Wednesday, October 30, 2013

Davao City eyes new transport system for near 1M commuters daily



 
DAVAO CITY –A city councilor here said the city gave the green signal to firm up options on a sustainable transport system after a Japan-funded study found a messed up transportation network where some high-density areas were found to have few public transport to serve them.

Councilor Leonardo Avila III said initial study showed that an average of 800,000 persons commute daily in the city, whose public transport routes were found to overlap in certain areas, but mainly in the poblacion area, and leaving 51 barangays with either poor transport service or non at all.

Avila said that the City Council would wait for the final result of the sustainable urban transport study, the brief of which was presented to the Davao City Chamber of Commerce and industry and other private parties on September 30 at the Marco Polo Hotel here.
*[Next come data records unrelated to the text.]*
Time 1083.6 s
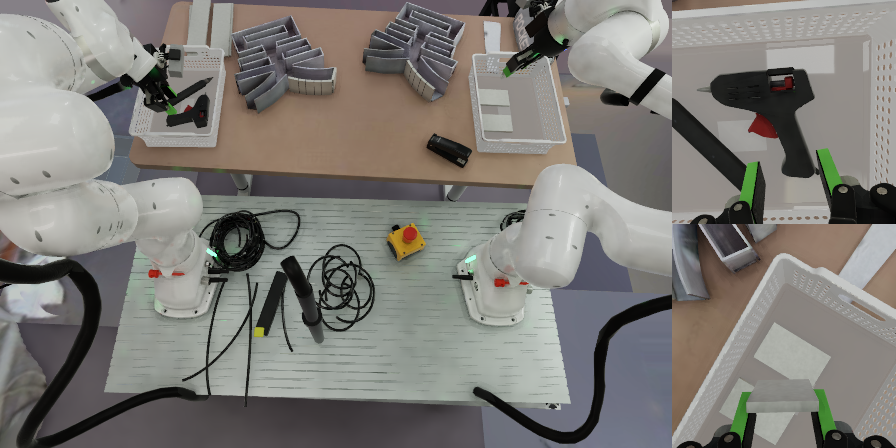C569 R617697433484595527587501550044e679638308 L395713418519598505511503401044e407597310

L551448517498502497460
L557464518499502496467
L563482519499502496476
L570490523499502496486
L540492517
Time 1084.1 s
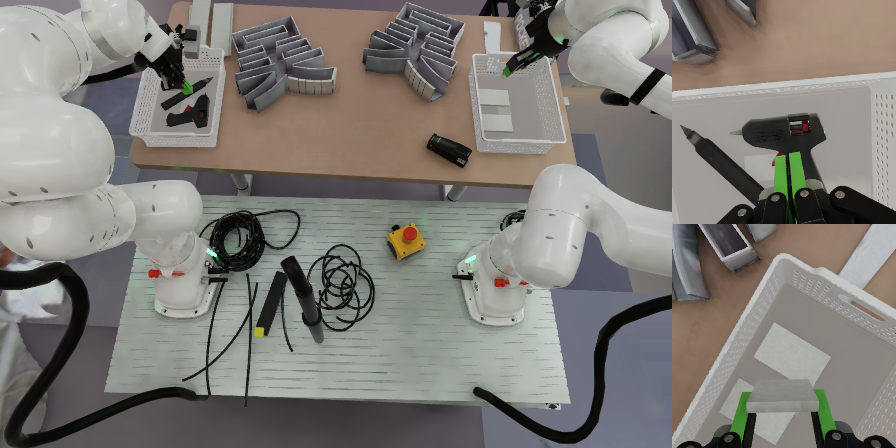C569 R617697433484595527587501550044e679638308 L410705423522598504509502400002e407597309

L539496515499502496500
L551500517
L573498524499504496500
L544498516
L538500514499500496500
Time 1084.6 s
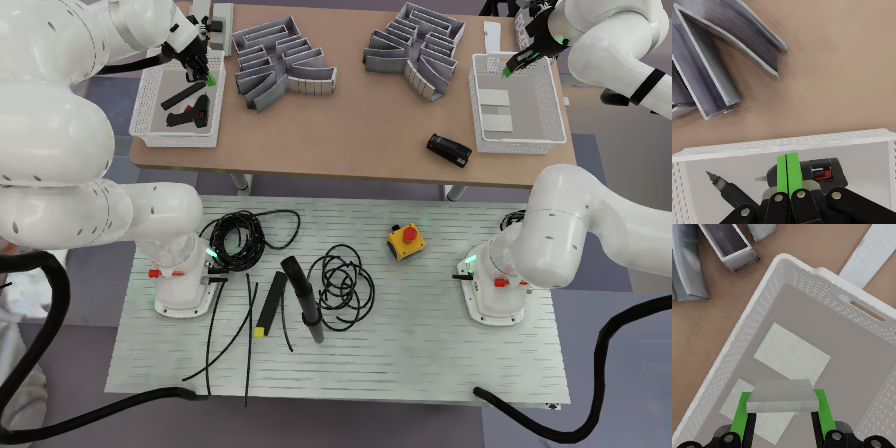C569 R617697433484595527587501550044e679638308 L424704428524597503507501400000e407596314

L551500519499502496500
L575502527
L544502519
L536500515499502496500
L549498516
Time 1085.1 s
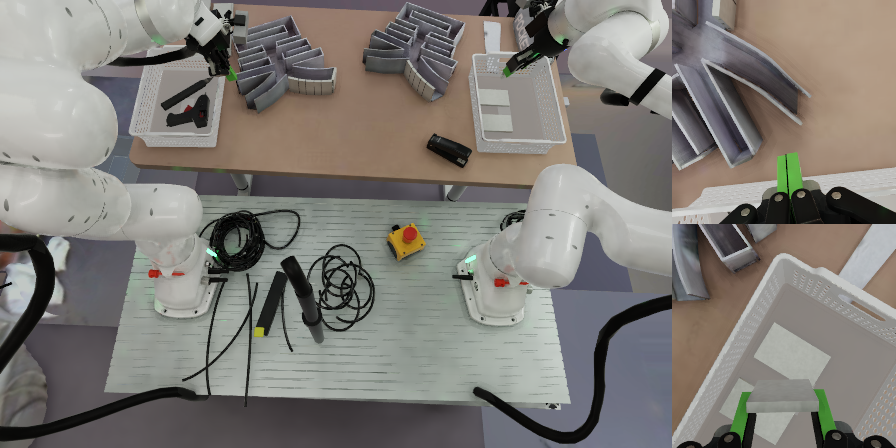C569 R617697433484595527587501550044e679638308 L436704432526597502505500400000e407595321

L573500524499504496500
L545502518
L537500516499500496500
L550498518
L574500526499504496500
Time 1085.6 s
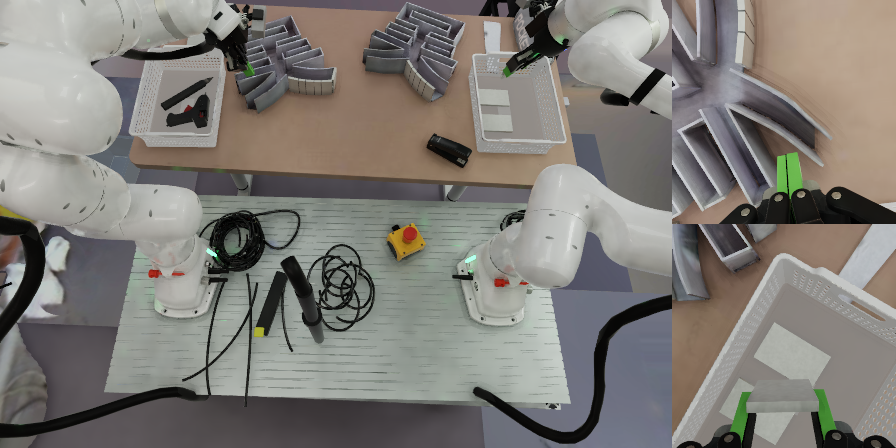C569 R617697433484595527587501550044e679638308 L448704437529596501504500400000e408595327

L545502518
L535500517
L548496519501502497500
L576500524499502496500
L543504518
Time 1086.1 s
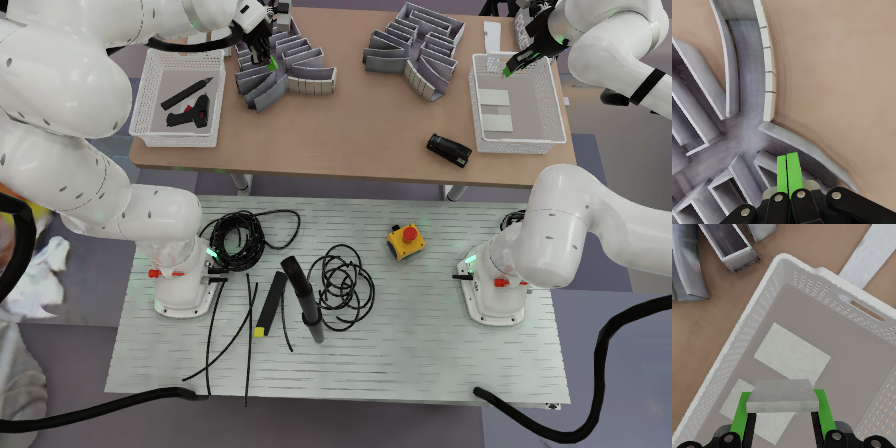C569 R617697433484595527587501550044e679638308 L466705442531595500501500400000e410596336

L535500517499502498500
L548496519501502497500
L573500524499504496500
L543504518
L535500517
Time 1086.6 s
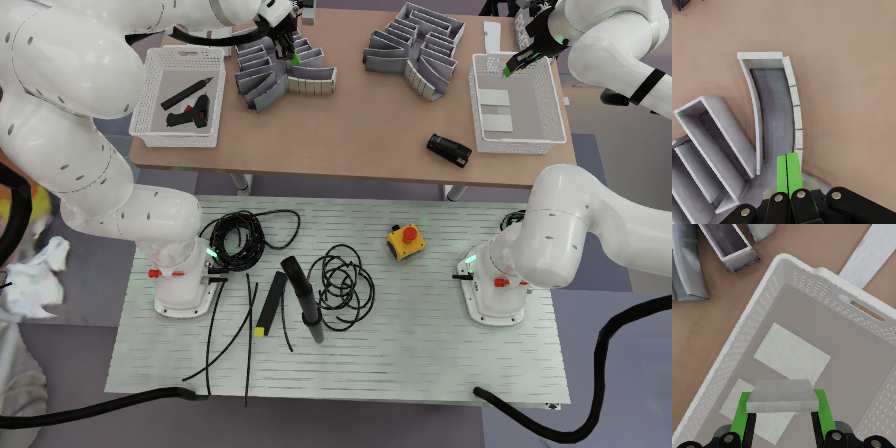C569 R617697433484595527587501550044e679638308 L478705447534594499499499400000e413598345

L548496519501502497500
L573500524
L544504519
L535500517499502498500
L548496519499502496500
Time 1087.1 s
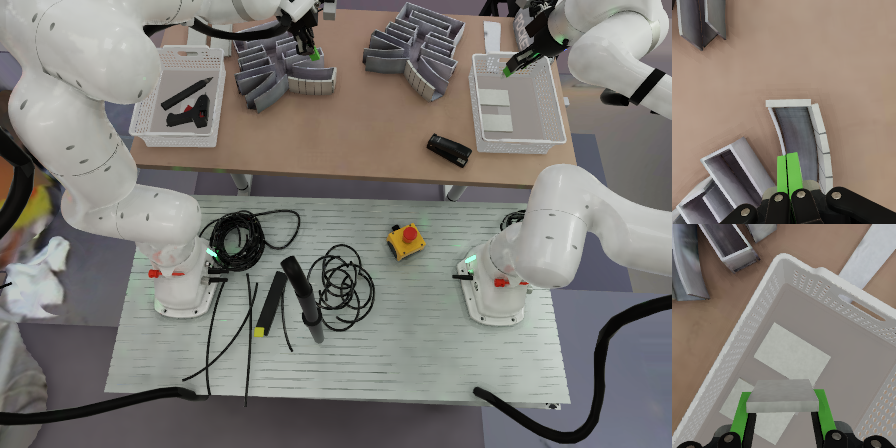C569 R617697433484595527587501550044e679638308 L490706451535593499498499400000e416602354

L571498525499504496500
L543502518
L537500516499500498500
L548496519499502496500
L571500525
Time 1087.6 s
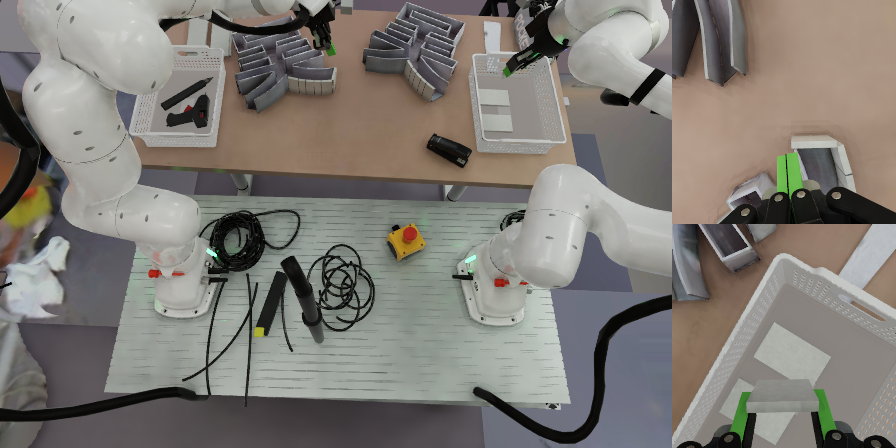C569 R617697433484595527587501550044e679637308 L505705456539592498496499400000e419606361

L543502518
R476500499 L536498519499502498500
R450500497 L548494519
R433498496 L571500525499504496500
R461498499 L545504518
The study listed three sets of “challenges” confronting decision-makers in the city government, some issues of which involved important policy structures, such as the land use policy, infrastructure and allocation of financial resources.

It found out that the “large number of vehicles [are] difficult to regulate or manage, and is often the cause of traffic congestion”. The city has a total number of vehicles reaching 15,115, of which the jeepneys and Filcab, or the small-sized multicabs (7,278), taxi (3,602) and motorized tricycles (3,105) were regulated by the city, and the buses (664) and airconditioned vans (466) were regulated by the Land Transportation Franchising and Regulatory Board and the Land Transportation Office.

The overlapping routes of these vehicles have turned many poblacion streets into difficult traffic gridlock as drivers compete for passengers and block or slow down traffic flow, and leave some high density residential areas with few public vehicles, such as those in the Toril area.

In its presentation, proponents of the study said that in the southwesternmost district of Toril, 21 barangays have poor public transport service and another 20 barangays have not been served by jeepneys.

It said that this was a case of a poorly served or unserved high-density area, with 412,000 residents, comprising a third of the proposed concentrated urbanized area in the western side of the city.

Avila said that at certain hours of the day, one third of the 800,000 commuters could not find a ride for as long as three hours of waiting. He said this happens during the evening rush hours.

And recently with the regular rains that send floods to the major thoroughfares, a bigger number of commuters would be seen waiting for hours to take a ride as the Filcabs, or the multicabs, either opt to go home or get their vehicles stuck in waist-deep waters.

Avila said that options for a proposed transportation system include buses along major routes and establishing a bicycle lane to cut reliance on fossil fuels.

“What’s clear with the study is that it tells us that it is already time to do something,” he said.